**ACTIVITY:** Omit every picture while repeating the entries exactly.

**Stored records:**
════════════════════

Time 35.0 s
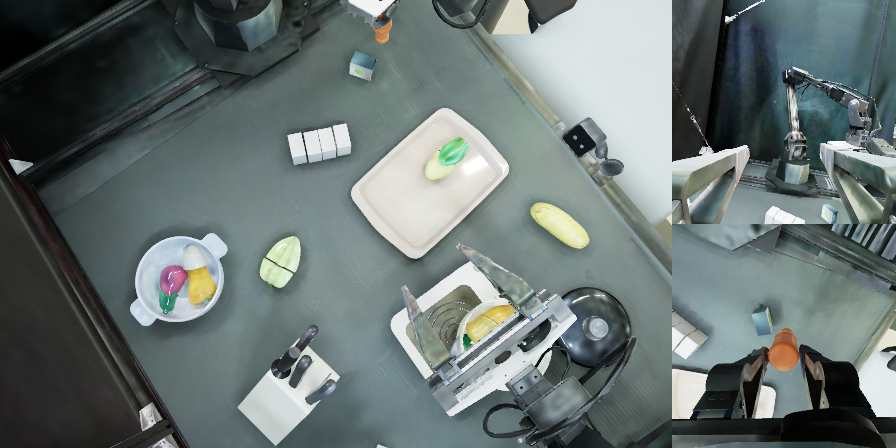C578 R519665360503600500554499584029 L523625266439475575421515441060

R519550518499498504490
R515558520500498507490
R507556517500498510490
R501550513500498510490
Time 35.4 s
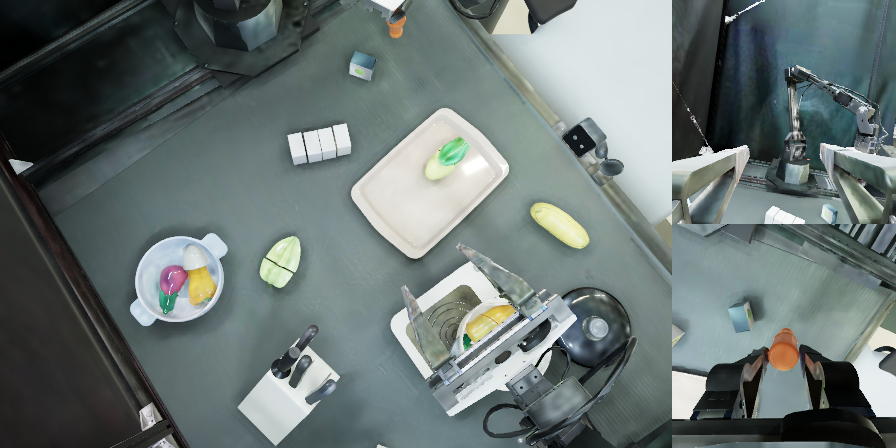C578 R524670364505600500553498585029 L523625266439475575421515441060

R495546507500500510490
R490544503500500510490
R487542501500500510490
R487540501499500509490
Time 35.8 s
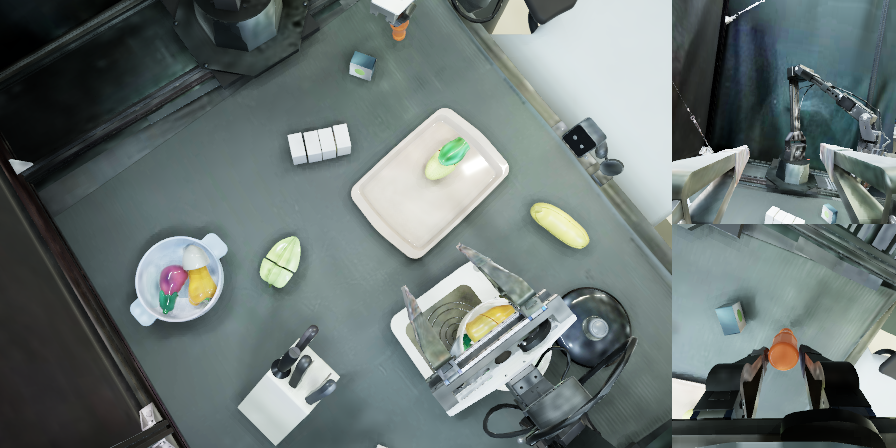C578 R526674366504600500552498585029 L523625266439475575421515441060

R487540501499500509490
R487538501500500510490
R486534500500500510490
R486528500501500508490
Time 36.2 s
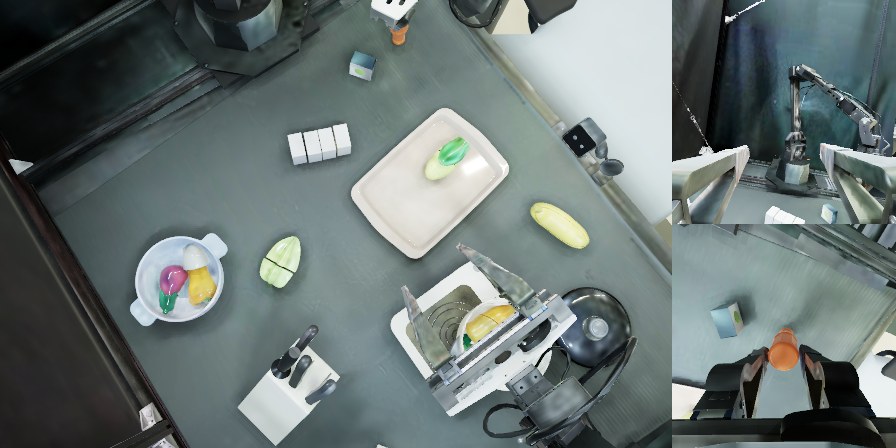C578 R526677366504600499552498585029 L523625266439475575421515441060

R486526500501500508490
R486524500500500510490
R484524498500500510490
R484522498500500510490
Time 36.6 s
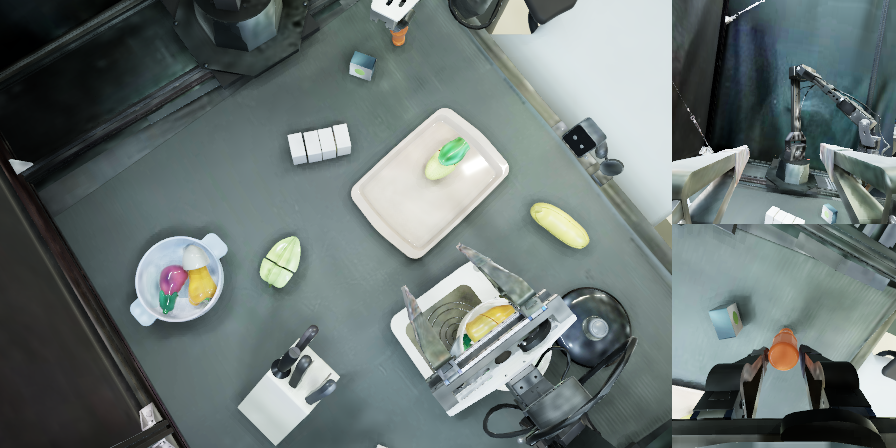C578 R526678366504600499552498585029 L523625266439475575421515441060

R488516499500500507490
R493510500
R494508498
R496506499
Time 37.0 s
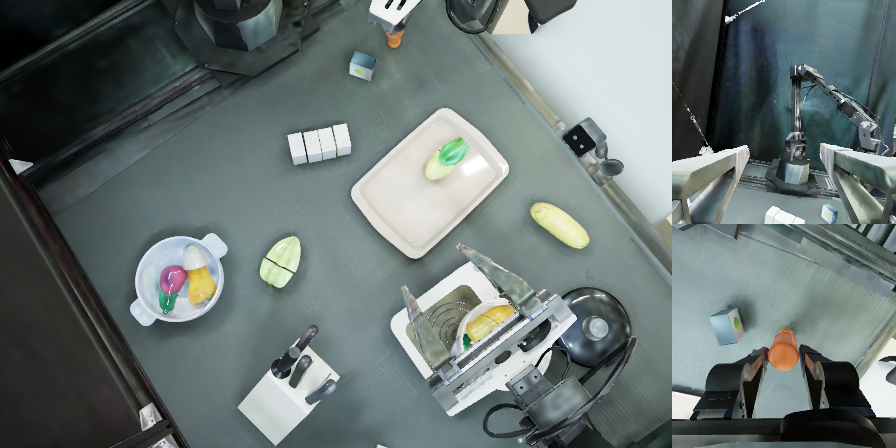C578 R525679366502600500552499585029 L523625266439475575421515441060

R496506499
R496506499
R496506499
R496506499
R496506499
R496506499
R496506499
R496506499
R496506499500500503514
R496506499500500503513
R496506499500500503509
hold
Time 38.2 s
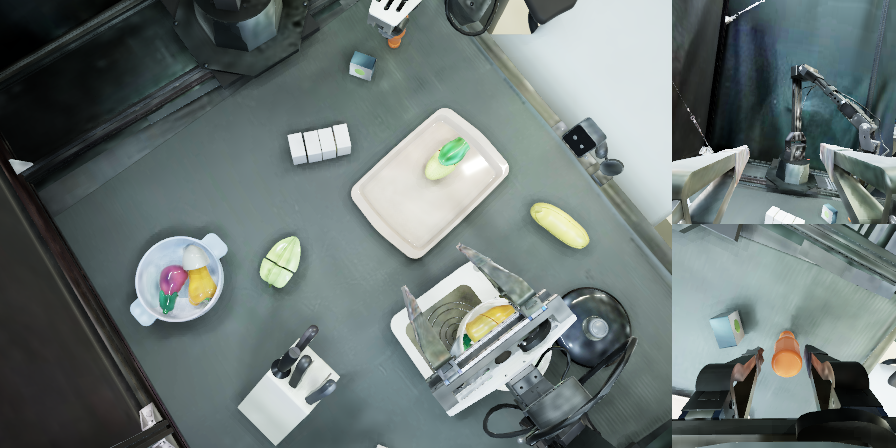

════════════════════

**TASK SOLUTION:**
Time 35.0 s
C578 R519665360503600500554499584029 L523625266439475575421515441060

R519550518499498504490
R515558520500498507490
R507556517500498510490
R501550513500498510490
Time 35.4 s
C578 R524670364505600500553498585029 L523625266439475575421515441060

R495546507500500510490
R490544503500500510490
R487542501500500510490
R487540501499500509490
Time 35.8 s
C578 R526674366504600500552498585029 L523625266439475575421515441060

R487540501499500509490
R487538501500500510490
R486534500500500510490
R486528500501500508490
Time 36.2 s
C578 R526677366504600499552498585029 L523625266439475575421515441060

R486526500501500508490
R486524500500500510490
R484524498500500510490
R484522498500500510490
Time 36.6 s
C578 R526678366504600499552498585029 L523625266439475575421515441060

R488516499500500507490
R493510500
R494508498
R496506499
Time 37.0 s
C578 R525679366502600500552499585029 L523625266439475575421515441060

R496506499
R496506499
R496506499
R496506499
R496506499
R496506499
R496506499
R496506499
R496506499500500503514
R496506499500500503513
R496506499500500503509
hold
Time 38.2 s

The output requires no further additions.